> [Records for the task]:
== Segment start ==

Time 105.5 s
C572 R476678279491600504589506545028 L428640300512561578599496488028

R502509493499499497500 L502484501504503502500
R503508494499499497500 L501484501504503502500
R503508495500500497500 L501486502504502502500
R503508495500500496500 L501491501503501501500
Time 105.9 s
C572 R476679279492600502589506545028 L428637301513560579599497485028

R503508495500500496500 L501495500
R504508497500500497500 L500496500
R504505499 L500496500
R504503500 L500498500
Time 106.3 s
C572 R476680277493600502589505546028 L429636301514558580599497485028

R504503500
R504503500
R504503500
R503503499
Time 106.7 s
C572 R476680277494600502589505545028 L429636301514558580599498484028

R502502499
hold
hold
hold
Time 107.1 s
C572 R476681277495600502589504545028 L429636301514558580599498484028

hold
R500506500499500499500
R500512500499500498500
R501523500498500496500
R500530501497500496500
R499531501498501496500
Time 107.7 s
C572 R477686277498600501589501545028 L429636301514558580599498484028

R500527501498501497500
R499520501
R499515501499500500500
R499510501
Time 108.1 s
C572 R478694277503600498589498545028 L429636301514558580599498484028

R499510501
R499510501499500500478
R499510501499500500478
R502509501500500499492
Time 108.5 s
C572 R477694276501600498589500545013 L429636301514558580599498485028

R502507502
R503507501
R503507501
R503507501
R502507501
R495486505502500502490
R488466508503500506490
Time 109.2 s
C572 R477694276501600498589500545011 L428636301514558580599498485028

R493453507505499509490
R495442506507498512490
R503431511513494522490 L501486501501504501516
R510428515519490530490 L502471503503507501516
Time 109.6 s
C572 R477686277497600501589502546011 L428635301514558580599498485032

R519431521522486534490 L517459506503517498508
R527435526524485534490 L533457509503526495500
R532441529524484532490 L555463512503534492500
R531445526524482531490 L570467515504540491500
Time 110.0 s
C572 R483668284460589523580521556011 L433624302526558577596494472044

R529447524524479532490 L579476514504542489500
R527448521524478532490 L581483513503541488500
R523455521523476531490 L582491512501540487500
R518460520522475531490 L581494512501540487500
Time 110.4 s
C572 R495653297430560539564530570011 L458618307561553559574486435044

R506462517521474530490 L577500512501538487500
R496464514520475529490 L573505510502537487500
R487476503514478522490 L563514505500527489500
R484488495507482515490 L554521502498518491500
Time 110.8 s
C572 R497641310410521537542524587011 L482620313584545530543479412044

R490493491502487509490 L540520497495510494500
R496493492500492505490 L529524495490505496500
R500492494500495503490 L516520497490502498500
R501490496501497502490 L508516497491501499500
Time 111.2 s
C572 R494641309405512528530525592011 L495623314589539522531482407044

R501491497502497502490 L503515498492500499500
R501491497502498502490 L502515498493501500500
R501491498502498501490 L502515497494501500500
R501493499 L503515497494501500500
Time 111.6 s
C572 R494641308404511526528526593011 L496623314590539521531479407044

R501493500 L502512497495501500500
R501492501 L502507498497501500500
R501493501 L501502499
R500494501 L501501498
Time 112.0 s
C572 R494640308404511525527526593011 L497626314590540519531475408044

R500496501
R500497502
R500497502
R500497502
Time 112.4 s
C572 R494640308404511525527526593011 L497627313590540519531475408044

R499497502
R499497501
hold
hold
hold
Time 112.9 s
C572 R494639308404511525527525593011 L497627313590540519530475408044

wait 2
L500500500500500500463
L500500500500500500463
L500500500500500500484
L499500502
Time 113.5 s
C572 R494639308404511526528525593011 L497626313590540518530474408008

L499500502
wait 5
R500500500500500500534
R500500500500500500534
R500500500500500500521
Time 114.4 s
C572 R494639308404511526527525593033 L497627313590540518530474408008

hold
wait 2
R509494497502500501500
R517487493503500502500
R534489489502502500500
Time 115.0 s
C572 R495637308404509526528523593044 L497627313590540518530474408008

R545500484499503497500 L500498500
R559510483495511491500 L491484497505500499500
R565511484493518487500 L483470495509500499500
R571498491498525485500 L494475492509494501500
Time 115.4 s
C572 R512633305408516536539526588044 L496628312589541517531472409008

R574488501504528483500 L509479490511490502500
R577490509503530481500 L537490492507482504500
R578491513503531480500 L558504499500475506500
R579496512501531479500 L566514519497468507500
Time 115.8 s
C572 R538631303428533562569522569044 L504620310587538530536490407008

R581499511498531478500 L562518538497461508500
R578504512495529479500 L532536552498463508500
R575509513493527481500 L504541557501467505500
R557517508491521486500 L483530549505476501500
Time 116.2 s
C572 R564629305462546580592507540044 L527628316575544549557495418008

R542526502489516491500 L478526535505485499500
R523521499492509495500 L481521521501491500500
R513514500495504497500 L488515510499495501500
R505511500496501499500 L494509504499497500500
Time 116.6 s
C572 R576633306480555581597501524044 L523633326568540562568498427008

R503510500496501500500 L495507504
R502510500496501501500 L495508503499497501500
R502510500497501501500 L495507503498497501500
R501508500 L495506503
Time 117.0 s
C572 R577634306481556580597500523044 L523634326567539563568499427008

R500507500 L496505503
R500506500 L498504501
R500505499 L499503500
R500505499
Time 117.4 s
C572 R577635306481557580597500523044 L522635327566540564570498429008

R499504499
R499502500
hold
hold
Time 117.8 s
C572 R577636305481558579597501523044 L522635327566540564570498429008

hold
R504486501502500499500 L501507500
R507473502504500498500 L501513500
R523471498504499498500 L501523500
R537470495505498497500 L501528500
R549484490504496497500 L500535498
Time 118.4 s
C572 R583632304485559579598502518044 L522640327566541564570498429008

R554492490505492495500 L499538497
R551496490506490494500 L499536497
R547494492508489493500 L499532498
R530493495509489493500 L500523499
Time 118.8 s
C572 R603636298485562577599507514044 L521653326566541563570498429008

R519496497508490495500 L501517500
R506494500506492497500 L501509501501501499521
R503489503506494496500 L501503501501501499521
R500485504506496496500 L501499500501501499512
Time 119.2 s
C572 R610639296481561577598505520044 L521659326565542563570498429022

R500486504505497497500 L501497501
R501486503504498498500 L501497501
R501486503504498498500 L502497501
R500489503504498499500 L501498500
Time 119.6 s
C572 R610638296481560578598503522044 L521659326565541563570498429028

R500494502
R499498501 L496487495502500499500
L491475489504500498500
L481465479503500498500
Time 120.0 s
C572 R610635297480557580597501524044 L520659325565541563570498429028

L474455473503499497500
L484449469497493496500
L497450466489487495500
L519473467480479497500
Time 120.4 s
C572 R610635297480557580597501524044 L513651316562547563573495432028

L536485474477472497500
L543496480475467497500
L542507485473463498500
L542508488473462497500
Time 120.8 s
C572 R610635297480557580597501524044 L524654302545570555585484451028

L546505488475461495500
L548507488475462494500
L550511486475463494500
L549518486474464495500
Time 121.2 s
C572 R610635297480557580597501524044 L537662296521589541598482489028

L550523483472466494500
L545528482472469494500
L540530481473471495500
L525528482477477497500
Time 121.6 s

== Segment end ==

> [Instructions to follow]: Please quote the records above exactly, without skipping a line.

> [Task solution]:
Time 105.5 s
C572 R476678279491600504589506545028 L428640300512561578599496488028

R502509493499499497500 L502484501504503502500
R503508494499499497500 L501484501504503502500
R503508495500500497500 L501486502504502502500
R503508495500500496500 L501491501503501501500
Time 105.9 s
C572 R476679279492600502589506545028 L428637301513560579599497485028

R503508495500500496500 L501495500
R504508497500500497500 L500496500
R504505499 L500496500
R504503500 L500498500
Time 106.3 s
C572 R476680277493600502589505546028 L429636301514558580599497485028

R504503500
R504503500
R504503500
R503503499
Time 106.7 s
C572 R476680277494600502589505545028 L429636301514558580599498484028

R502502499
hold
hold
hold
Time 107.1 s
C572 R476681277495600502589504545028 L429636301514558580599498484028

hold
R500506500499500499500
R500512500499500498500
R501523500498500496500
R500530501497500496500
R499531501498501496500
Time 107.7 s
C572 R477686277498600501589501545028 L429636301514558580599498484028

R500527501498501497500
R499520501
R499515501499500500500
R499510501
Time 108.1 s
C572 R478694277503600498589498545028 L429636301514558580599498484028

R499510501
R499510501499500500478
R499510501499500500478
R502509501500500499492
Time 108.5 s
C572 R477694276501600498589500545013 L429636301514558580599498485028

R502507502
R503507501
R503507501
R503507501
R502507501
R495486505502500502490
R488466508503500506490
Time 109.2 s
C572 R477694276501600498589500545011 L428636301514558580599498485028

R493453507505499509490
R495442506507498512490
R503431511513494522490 L501486501501504501516
R510428515519490530490 L502471503503507501516
Time 109.6 s
C572 R477686277497600501589502546011 L428635301514558580599498485032

R519431521522486534490 L517459506503517498508
R527435526524485534490 L533457509503526495500
R532441529524484532490 L555463512503534492500
R531445526524482531490 L570467515504540491500
Time 110.0 s
C572 R483668284460589523580521556011 L433624302526558577596494472044

R529447524524479532490 L579476514504542489500
R527448521524478532490 L581483513503541488500
R523455521523476531490 L582491512501540487500
R518460520522475531490 L581494512501540487500
Time 110.4 s
C572 R495653297430560539564530570011 L458618307561553559574486435044

R506462517521474530490 L577500512501538487500
R496464514520475529490 L573505510502537487500
R487476503514478522490 L563514505500527489500
R484488495507482515490 L554521502498518491500
Time 110.8 s
C572 R497641310410521537542524587011 L482620313584545530543479412044

R490493491502487509490 L540520497495510494500
R496493492500492505490 L529524495490505496500
R500492494500495503490 L516520497490502498500
R501490496501497502490 L508516497491501499500
Time 111.2 s
C572 R494641309405512528530525592011 L495623314589539522531482407044

R501491497502497502490 L503515498492500499500
R501491497502498502490 L502515498493501500500
R501491498502498501490 L502515497494501500500
R501493499 L503515497494501500500
Time 111.6 s
C572 R494641308404511526528526593011 L496623314590539521531479407044

R501493500 L502512497495501500500
R501492501 L502507498497501500500
R501493501 L501502499
R500494501 L501501498
Time 112.0 s
C572 R494640308404511525527526593011 L497626314590540519531475408044

R500496501
R500497502
R500497502
R500497502
Time 112.4 s
C572 R494640308404511525527526593011 L497627313590540519531475408044

R499497502
R499497501
hold
hold
hold
Time 112.9 s
C572 R494639308404511525527525593011 L497627313590540519530475408044

wait 2
L500500500500500500463
L500500500500500500463
L500500500500500500484
L499500502
Time 113.5 s
C572 R494639308404511526528525593011 L497626313590540518530474408008

L499500502
wait 5
R500500500500500500534
R500500500500500500534
R500500500500500500521
Time 114.4 s
C572 R494639308404511526527525593033 L497627313590540518530474408008

hold
wait 2
R509494497502500501500
R517487493503500502500
R534489489502502500500
Time 115.0 s
C572 R495637308404509526528523593044 L497627313590540518530474408008

R545500484499503497500 L500498500
R559510483495511491500 L491484497505500499500
R565511484493518487500 L483470495509500499500
R571498491498525485500 L494475492509494501500
Time 115.4 s
C572 R512633305408516536539526588044 L496628312589541517531472409008

R574488501504528483500 L509479490511490502500
R577490509503530481500 L537490492507482504500
R578491513503531480500 L558504499500475506500
R579496512501531479500 L566514519497468507500
Time 115.8 s
C572 R538631303428533562569522569044 L504620310587538530536490407008

R581499511498531478500 L562518538497461508500
R578504512495529479500 L532536552498463508500
R575509513493527481500 L504541557501467505500
R557517508491521486500 L483530549505476501500
Time 116.2 s
C572 R564629305462546580592507540044 L527628316575544549557495418008

R542526502489516491500 L478526535505485499500
R523521499492509495500 L481521521501491500500
R513514500495504497500 L488515510499495501500
R505511500496501499500 L494509504499497500500
Time 116.6 s
C572 R576633306480555581597501524044 L523633326568540562568498427008

R503510500496501500500 L495507504
R502510500496501501500 L495508503499497501500
R502510500497501501500 L495507503498497501500
R501508500 L495506503
Time 117.0 s
C572 R577634306481556580597500523044 L523634326567539563568499427008

R500507500 L496505503
R500506500 L498504501
R500505499 L499503500
R500505499
Time 117.4 s
C572 R577635306481557580597500523044 L522635327566540564570498429008

R499504499
R499502500
hold
hold
Time 117.8 s
C572 R577636305481558579597501523044 L522635327566540564570498429008

hold
R504486501502500499500 L501507500
R507473502504500498500 L501513500
R523471498504499498500 L501523500
R537470495505498497500 L501528500
R549484490504496497500 L500535498
Time 118.4 s
C572 R583632304485559579598502518044 L522640327566541564570498429008

R554492490505492495500 L499538497
R551496490506490494500 L499536497
R547494492508489493500 L499532498
R530493495509489493500 L500523499
Time 118.8 s
C572 R603636298485562577599507514044 L521653326566541563570498429008

R519496497508490495500 L501517500
R506494500506492497500 L501509501501501499521
R503489503506494496500 L501503501501501499521
R500485504506496496500 L501499500501501499512
Time 119.2 s
C572 R610639296481561577598505520044 L521659326565542563570498429022

R500486504505497497500 L501497501
R501486503504498498500 L501497501
R501486503504498498500 L502497501
R500489503504498499500 L501498500
Time 119.6 s
C572 R610638296481560578598503522044 L521659326565541563570498429028

R500494502
R499498501 L496487495502500499500
L491475489504500498500
L481465479503500498500
Time 120.0 s
C572 R610635297480557580597501524044 L520659325565541563570498429028

L474455473503499497500
L484449469497493496500
L497450466489487495500
L519473467480479497500
Time 120.4 s
C572 R610635297480557580597501524044 L513651316562547563573495432028

L536485474477472497500
L543496480475467497500
L542507485473463498500
L542508488473462497500
Time 120.8 s
C572 R610635297480557580597501524044 L524654302545570555585484451028

L546505488475461495500
L548507488475462494500
L550511486475463494500
L549518486474464495500
Time 121.2 s
C572 R610635297480557580597501524044 L537662296521589541598482489028

L550523483472466494500
L545528482472469494500
L540530481473471495500
L525528482477477497500
Time 121.6 s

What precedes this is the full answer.